For years, experts have been trying to beat it into companies’ and individuals’ brains that cyberattacks can happen to literally anyone, and the Twitter hack from July is Exhibit A for this argument. A dozen celebrities had their Twitter accounts hijacked after hackers gained access to Twitter’s own system using a sophisticated social engineering attack, according to cyber analytics firm CyberCube. Estimates suggest that more than $100,000 was lost by people sending bitcoins in response to fake messages from celebrities offering to double their money.
This hack was made that much easier due to the situation that was brought on by the coronavirus pandemic. Darren Thomson, head of cyber security strategy for CyberCube, spends a lot of time on the dark web pretending to be a criminal and talking to cybercriminals, and he says that the rumour on the forums is that the attack was made partly easier because Twitter employees are working from home and therefore not complying or being subjected to the same degree of governance and compliance as perhaps they would be if they were in their offices.
However, the Twitter hack is also the result of several other trends in cybercrime coalescing into one event.
“For a while now, we’ve seen a trend towards the idea of socially engineering attacks, so using social engineering techniques – impersonation being one of them – to fool people online into doing things they shouldn’t do,” said Thomson. “This [hack] is a clever, if not sophisticated, way of doing that.”
The second trend at work in the Twitter incident is the exploitation of the fact that people use social media today for things the platforms shouldn’t be used for, such as communicating valuable personal information.
“One of our pieces of advice coming out of this is, do not use social media to conduct any of your financial transactions,” said Thomson. “This is an example of people being compelled to send bitcoins to bitcoin wallets via social media.
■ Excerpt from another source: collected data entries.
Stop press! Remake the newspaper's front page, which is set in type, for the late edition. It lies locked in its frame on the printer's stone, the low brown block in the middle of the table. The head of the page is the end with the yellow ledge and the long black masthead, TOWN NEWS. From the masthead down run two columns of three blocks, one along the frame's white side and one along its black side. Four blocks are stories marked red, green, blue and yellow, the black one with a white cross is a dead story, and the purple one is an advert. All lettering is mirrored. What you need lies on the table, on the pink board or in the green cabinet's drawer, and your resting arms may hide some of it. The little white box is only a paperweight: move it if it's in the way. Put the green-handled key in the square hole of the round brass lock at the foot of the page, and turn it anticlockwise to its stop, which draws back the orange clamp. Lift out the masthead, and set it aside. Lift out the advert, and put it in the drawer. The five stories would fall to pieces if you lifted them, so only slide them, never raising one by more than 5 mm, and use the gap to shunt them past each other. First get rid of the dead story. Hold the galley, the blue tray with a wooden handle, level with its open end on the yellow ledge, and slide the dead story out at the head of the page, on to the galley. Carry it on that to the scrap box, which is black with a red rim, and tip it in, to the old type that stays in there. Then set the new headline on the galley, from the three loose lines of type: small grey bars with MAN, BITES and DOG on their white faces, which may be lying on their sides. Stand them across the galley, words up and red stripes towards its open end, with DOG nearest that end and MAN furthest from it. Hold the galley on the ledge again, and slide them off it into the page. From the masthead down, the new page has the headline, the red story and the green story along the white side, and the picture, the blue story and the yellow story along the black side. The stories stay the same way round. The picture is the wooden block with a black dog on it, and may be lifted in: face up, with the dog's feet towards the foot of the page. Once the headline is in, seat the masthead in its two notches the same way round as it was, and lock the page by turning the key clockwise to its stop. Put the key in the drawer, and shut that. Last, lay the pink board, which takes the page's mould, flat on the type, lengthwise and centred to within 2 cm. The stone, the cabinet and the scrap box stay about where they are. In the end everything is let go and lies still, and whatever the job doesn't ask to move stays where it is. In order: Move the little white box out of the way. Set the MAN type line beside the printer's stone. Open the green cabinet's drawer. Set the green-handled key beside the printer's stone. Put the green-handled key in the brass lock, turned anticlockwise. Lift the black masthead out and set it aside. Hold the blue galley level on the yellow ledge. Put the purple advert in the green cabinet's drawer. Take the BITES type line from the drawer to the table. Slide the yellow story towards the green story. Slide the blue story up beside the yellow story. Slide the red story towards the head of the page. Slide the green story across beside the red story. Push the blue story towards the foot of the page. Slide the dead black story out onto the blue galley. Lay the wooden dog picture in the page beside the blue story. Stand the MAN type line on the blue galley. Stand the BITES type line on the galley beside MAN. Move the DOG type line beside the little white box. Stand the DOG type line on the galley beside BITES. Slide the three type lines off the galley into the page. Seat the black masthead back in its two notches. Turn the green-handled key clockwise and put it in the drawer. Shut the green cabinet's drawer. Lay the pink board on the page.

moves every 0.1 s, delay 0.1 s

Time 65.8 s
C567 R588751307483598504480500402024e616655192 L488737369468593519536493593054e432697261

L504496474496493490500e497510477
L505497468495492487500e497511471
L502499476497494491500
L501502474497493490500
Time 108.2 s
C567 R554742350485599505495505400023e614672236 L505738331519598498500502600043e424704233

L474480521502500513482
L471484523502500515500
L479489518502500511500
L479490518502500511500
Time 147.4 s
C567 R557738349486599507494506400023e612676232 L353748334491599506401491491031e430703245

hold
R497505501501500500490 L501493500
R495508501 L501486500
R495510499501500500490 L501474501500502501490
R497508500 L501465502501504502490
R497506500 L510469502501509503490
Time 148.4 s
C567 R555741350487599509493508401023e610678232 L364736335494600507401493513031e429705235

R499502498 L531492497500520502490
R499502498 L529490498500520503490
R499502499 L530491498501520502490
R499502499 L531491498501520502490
That’s just a bad idea, but there are plenty of people in the world that don’t see that, so we expect that trend to continue.”
Social media is, after all for many people an important channel where they get their news, connect with colleagues and friends, and, sometimes, spend an unhealthy amount of their time. Meanwhile, there’s also been an increase in the use of social media as a result of people being locked down during the coronavirus-related shutdowns.This has laid the groundwork for criminals to be able to successfully trick people into sharing data or access they shouldn’t be sharing.
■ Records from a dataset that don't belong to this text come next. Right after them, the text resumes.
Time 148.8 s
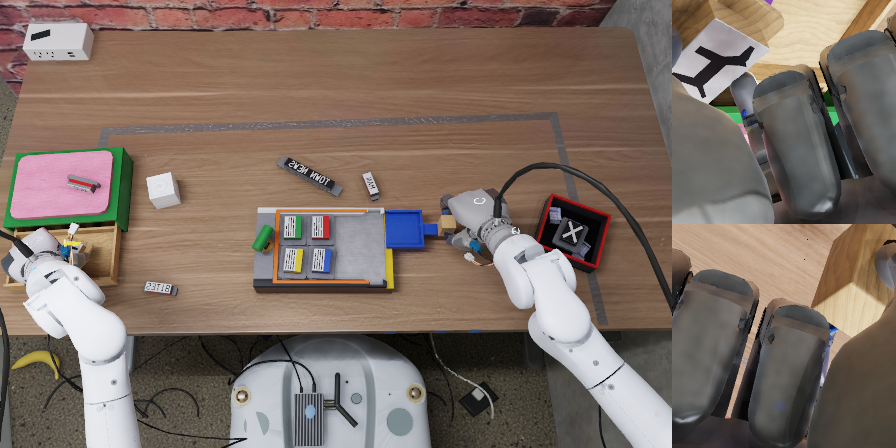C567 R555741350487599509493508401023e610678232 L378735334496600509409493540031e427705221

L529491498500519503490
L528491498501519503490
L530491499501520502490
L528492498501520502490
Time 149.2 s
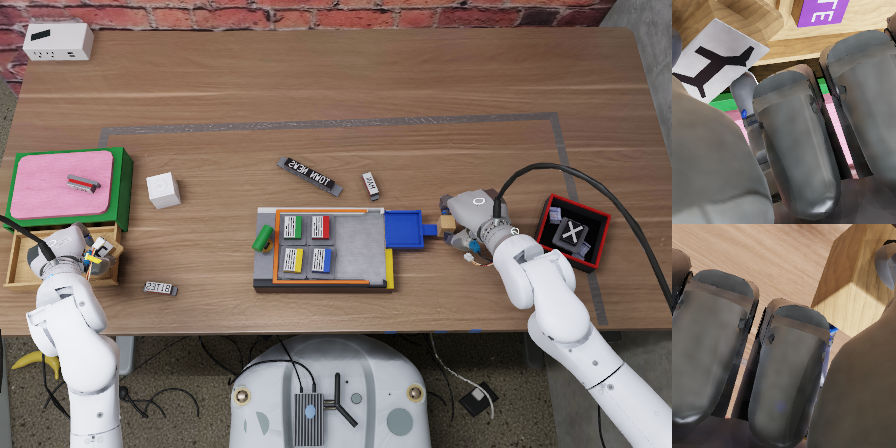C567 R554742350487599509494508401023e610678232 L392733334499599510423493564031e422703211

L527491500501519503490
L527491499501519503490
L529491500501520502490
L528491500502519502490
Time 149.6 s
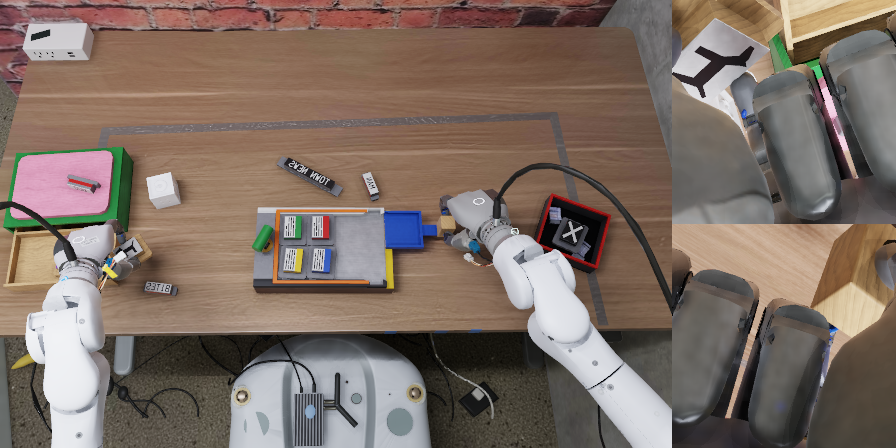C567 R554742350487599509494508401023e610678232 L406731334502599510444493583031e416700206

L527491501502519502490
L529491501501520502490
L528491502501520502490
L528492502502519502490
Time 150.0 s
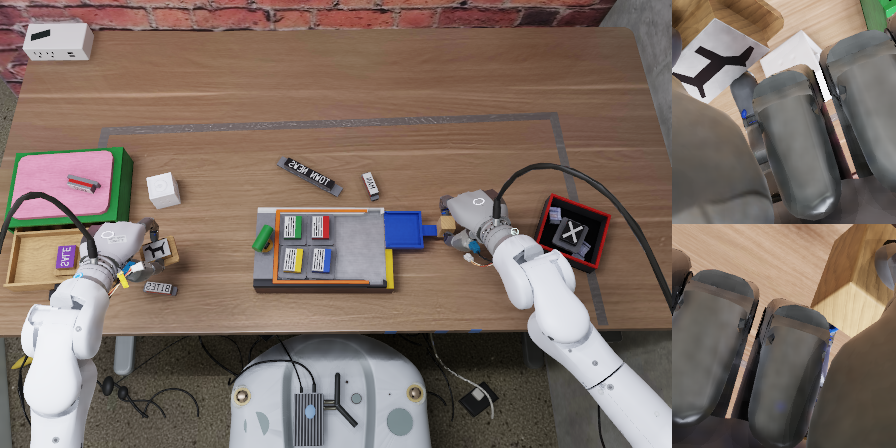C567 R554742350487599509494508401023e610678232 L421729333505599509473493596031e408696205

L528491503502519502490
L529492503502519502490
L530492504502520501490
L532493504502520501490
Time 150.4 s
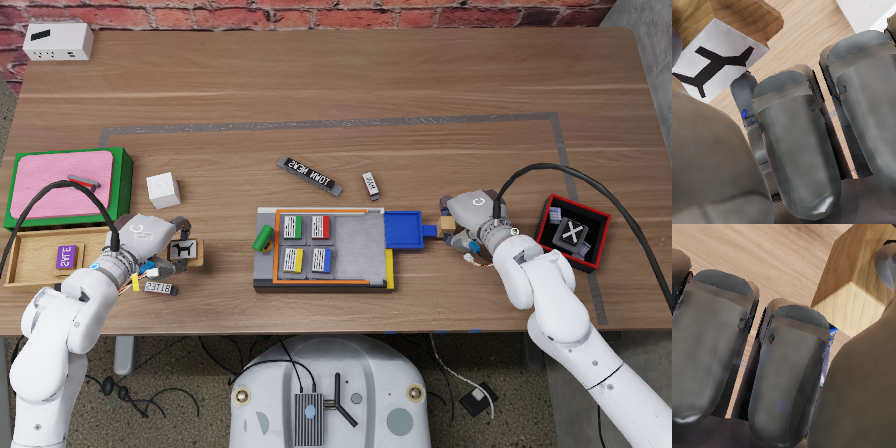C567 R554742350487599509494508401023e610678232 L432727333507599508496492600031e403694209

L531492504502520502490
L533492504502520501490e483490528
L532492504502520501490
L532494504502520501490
The Twitter hack isn’t the only cyber incident that has come out of the pandemic. In fact, Thomson noted that there has been an increase in just about every facet of cybercrime that CyberCube tracks, such as malware infections, phishing, and others. The firm estimates that there has been around a 30% uptick year-on-year in all the subcategories of risk since the beginning of the pandemic.Moreover, that increase has been roughly double what CyberCube would normally expect to see year-on-year.
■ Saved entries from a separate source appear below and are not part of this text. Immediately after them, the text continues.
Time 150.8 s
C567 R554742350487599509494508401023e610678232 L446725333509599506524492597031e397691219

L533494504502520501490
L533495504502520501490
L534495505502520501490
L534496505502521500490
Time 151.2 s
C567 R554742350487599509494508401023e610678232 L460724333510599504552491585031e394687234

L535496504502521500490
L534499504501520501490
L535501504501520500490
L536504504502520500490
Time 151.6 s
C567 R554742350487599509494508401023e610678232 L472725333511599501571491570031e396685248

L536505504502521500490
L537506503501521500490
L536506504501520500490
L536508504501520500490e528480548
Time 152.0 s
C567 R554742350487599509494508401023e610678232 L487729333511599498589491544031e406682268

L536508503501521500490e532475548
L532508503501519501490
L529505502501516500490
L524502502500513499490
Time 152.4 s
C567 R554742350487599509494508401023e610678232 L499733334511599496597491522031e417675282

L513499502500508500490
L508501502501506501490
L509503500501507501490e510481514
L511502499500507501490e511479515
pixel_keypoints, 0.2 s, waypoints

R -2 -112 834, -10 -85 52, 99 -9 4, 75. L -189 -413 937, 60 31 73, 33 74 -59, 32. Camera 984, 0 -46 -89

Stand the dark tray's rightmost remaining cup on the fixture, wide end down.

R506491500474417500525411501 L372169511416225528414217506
Companies especially need to be vigilant in this high-risk cyber environment, especially as one particularly costly component of cyberattacks has likewise evolved in the past year.
“The trend is now that cyber criminals have realized that demanding a ransom of a consumer valued at $300 to $1,000 is hard work when compared to putting in a bit more effort … and holding a corporation ransom as opposed to an individual,” said Thomson.